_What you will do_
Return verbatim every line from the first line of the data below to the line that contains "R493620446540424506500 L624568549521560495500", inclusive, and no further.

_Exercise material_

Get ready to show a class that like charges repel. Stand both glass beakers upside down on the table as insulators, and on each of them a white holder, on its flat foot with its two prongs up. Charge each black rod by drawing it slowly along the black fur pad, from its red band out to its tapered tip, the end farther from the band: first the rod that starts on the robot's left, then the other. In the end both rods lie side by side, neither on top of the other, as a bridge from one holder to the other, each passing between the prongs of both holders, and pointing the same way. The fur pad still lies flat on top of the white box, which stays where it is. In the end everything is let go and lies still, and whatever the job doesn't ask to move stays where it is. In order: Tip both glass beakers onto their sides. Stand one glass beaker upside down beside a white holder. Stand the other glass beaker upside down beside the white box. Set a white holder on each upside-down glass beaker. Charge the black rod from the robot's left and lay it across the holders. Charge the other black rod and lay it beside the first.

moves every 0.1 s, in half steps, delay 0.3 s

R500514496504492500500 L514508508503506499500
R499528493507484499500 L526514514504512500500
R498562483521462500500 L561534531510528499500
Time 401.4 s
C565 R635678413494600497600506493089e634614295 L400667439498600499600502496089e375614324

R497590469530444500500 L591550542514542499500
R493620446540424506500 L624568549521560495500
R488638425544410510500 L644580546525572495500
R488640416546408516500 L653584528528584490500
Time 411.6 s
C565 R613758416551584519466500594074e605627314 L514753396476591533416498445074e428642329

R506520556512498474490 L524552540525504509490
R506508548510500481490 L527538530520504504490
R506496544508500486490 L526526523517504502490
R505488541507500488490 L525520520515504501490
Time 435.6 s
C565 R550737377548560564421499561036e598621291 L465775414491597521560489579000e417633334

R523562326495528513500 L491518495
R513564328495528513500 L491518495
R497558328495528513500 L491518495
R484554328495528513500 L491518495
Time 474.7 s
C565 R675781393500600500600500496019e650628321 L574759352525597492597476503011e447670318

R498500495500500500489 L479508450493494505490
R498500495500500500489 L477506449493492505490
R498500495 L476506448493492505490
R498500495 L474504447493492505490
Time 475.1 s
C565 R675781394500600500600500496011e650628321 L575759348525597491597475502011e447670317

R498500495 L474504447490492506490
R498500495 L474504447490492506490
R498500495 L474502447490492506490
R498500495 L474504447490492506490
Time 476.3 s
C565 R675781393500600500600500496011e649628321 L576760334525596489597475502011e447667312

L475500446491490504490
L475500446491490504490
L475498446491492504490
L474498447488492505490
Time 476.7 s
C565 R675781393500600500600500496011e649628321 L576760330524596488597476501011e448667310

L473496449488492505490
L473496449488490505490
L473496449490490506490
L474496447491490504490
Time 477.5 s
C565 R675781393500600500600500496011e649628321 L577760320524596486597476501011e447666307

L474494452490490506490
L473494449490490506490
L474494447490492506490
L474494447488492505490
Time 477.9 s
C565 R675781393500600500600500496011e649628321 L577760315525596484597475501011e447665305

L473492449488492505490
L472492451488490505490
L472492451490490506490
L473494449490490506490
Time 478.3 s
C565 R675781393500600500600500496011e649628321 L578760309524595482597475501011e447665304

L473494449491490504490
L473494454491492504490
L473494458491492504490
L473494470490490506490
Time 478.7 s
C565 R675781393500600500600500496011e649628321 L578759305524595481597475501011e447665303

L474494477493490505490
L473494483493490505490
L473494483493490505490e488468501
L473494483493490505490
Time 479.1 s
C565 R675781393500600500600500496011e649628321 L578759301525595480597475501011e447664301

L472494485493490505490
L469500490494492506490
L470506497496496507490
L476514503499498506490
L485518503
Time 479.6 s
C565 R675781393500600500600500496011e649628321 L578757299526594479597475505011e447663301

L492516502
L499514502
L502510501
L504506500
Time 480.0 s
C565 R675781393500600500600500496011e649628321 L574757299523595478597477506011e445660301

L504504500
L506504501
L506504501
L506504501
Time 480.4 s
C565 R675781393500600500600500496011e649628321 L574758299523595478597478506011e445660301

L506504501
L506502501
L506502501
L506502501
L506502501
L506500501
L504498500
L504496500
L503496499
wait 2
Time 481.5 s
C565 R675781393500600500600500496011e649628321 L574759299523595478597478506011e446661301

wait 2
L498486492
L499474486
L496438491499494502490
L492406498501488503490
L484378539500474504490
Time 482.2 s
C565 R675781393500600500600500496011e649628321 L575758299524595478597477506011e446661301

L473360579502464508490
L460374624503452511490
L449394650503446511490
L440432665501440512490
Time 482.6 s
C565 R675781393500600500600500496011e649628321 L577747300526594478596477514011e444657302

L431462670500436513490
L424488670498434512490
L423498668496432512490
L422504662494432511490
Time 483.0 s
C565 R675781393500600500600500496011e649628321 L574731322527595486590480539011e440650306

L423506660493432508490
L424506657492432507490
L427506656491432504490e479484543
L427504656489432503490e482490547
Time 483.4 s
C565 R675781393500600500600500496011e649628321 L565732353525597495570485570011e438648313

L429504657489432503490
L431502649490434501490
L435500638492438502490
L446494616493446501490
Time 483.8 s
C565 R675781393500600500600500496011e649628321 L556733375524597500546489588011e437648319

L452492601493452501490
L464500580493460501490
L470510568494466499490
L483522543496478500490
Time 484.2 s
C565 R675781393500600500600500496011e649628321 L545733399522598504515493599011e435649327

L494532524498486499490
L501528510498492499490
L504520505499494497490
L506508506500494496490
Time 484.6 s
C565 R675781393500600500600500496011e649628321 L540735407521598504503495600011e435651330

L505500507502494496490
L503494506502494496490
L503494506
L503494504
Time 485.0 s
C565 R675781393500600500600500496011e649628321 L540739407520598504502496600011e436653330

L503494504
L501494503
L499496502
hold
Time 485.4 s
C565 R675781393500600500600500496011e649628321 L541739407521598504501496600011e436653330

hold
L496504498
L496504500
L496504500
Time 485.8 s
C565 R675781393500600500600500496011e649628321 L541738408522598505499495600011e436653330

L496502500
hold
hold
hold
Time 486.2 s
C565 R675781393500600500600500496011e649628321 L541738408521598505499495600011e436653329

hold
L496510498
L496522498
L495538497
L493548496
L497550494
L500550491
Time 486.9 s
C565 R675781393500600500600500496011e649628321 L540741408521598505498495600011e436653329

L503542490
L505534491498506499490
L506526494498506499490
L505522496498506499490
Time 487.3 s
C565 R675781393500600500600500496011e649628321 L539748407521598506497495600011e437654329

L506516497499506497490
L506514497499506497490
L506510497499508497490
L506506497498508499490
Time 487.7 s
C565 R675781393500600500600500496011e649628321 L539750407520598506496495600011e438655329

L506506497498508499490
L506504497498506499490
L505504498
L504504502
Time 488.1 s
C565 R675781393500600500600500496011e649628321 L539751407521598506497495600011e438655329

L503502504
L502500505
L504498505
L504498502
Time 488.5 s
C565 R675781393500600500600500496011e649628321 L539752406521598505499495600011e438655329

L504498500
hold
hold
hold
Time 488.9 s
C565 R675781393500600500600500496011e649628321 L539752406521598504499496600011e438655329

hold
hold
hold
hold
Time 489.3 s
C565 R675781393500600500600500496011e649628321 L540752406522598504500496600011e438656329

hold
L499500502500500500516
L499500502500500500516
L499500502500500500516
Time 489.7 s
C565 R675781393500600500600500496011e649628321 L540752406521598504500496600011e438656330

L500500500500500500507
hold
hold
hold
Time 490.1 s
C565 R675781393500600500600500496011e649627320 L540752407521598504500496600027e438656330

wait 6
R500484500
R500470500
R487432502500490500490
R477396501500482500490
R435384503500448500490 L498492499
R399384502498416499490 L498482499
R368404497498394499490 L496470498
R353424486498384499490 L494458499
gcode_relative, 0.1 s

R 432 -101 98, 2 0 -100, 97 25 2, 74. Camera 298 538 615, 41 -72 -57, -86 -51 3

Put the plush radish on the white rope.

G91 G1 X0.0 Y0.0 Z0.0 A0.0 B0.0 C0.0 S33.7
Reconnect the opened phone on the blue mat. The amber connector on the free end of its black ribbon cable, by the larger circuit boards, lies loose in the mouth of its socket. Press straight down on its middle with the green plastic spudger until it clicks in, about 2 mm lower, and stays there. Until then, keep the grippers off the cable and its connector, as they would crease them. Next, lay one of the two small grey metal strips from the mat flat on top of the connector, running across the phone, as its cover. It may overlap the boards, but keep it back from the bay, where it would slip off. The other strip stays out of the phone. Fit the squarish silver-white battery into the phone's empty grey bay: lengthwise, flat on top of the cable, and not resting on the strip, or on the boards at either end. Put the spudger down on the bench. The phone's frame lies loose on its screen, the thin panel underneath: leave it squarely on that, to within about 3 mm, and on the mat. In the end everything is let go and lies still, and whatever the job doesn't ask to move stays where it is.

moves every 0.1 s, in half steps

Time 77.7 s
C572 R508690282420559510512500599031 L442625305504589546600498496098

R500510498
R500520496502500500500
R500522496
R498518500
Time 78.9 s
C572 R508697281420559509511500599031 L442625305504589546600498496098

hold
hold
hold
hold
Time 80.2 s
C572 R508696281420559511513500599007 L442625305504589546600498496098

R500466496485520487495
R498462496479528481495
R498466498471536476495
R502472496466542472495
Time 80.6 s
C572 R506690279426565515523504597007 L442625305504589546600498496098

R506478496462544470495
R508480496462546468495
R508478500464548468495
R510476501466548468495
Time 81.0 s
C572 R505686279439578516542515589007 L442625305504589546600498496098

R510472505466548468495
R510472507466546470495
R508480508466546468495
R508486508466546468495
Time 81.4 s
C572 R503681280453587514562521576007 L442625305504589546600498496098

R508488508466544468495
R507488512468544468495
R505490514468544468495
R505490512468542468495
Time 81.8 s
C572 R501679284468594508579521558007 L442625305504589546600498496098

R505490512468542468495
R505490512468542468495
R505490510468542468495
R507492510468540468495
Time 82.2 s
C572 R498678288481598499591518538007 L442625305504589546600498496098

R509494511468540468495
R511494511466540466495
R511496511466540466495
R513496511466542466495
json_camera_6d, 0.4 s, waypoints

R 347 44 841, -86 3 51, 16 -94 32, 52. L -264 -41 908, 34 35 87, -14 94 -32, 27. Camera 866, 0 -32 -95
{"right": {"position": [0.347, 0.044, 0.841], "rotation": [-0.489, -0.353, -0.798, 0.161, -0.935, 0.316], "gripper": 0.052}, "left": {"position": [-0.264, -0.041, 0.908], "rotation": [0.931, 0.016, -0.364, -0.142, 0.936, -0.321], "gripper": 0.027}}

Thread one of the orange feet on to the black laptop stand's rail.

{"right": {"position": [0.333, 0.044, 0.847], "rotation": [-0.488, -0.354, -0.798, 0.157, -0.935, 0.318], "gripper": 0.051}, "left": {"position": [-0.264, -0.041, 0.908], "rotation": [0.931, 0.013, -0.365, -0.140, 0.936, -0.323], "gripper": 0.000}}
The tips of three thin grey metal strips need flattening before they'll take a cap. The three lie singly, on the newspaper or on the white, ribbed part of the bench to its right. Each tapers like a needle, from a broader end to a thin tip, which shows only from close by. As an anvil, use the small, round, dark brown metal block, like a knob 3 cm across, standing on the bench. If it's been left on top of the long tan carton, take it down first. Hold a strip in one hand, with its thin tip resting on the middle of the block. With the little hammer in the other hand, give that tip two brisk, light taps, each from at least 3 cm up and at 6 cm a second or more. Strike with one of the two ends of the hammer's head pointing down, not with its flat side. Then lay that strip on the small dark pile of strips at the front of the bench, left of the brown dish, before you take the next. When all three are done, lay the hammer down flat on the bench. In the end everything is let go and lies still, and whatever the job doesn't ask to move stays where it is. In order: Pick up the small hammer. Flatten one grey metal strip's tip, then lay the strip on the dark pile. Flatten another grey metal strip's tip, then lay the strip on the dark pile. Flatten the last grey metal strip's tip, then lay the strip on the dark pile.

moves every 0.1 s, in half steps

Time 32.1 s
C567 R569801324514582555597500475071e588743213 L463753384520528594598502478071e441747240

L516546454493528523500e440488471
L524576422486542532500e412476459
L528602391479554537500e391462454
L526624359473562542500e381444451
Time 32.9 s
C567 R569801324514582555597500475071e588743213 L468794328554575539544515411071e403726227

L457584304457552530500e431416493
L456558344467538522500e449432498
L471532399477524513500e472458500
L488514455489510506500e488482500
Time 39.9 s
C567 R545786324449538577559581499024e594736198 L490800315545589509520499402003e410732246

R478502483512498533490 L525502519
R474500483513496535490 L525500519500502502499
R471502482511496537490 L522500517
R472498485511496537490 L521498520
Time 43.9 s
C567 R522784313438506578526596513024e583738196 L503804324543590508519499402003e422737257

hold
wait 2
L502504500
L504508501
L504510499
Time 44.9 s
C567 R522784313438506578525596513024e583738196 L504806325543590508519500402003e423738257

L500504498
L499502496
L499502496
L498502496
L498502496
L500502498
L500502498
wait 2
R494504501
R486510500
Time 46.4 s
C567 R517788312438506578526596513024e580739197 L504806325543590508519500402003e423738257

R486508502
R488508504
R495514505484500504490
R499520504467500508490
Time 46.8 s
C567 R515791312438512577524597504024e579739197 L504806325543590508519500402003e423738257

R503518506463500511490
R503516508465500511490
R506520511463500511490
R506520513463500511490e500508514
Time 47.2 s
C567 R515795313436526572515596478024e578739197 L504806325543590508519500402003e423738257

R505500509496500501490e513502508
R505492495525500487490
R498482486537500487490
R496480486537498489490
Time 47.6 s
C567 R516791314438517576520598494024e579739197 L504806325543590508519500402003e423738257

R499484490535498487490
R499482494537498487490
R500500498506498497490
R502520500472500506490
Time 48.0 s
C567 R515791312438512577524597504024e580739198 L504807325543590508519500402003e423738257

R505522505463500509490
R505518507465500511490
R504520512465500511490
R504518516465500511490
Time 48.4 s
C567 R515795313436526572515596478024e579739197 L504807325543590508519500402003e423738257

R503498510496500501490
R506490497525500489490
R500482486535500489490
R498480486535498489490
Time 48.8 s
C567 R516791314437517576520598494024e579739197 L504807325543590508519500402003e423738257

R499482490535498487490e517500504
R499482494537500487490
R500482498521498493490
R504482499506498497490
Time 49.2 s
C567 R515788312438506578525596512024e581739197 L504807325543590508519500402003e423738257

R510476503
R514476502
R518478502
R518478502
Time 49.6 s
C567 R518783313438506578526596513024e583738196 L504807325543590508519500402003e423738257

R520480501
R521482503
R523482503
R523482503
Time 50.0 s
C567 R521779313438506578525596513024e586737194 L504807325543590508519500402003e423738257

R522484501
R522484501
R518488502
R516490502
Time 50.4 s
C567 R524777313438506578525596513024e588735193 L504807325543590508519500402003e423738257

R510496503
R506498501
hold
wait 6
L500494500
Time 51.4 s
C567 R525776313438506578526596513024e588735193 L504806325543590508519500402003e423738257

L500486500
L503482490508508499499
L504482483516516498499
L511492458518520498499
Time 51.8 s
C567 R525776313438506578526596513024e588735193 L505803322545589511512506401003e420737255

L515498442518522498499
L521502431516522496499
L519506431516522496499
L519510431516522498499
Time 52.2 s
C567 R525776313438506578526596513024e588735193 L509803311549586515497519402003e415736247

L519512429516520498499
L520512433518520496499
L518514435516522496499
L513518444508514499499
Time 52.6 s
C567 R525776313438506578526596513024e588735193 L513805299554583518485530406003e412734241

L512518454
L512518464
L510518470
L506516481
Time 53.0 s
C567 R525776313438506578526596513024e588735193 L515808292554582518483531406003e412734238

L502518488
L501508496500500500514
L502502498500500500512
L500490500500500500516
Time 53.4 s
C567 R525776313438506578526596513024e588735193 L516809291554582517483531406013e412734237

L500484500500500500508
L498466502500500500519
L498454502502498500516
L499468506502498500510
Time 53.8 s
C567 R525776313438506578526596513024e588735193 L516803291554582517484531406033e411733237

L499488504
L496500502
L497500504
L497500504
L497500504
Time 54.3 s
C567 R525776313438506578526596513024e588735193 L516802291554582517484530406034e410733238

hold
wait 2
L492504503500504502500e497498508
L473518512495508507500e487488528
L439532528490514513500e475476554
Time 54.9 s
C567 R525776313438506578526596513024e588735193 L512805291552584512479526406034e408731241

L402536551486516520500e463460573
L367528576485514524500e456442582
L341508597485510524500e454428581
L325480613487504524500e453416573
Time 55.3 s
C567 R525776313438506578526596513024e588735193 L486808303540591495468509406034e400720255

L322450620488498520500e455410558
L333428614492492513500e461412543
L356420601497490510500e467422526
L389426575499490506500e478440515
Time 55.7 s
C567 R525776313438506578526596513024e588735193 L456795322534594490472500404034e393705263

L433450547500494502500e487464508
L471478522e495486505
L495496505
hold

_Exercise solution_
Get ready to show a class that like charges repel. Stand both glass beakers upside down on the table as insulators, and on each of them a white holder, on its flat foot with its two prongs up. Charge each black rod by drawing it slowly along the black fur pad, from its red band out to its tapered tip, the end farther from the band: first the rod that starts on the robot's left, then the other. In the end both rods lie side by side, neither on top of the other, as a bridge from one holder to the other, each passing between the prongs of both holders, and pointing the same way. The fur pad still lies flat on top of the white box, which stays where it is. In the end everything is let go and lies still, and whatever the job doesn't ask to move stays where it is. In order: Tip both glass beakers onto their sides. Stand one glass beaker upside down beside a white holder. Stand the other glass beaker upside down beside the white box. Set a white holder on each upside-down glass beaker. Charge the black rod from the robot's left and lay it across the holders. Charge the other black rod and lay it beside the first.

moves every 0.1 s, in half steps, delay 0.3 s

R500514496504492500500 L514508508503506499500
R499528493507484499500 L526514514504512500500
R498562483521462500500 L561534531510528499500
Time 401.4 s
C565 R635678413494600497600506493089e634614295 L400667439498600499600502496089e375614324

R497590469530444500500 L591550542514542499500
R493620446540424506500 L624568549521560495500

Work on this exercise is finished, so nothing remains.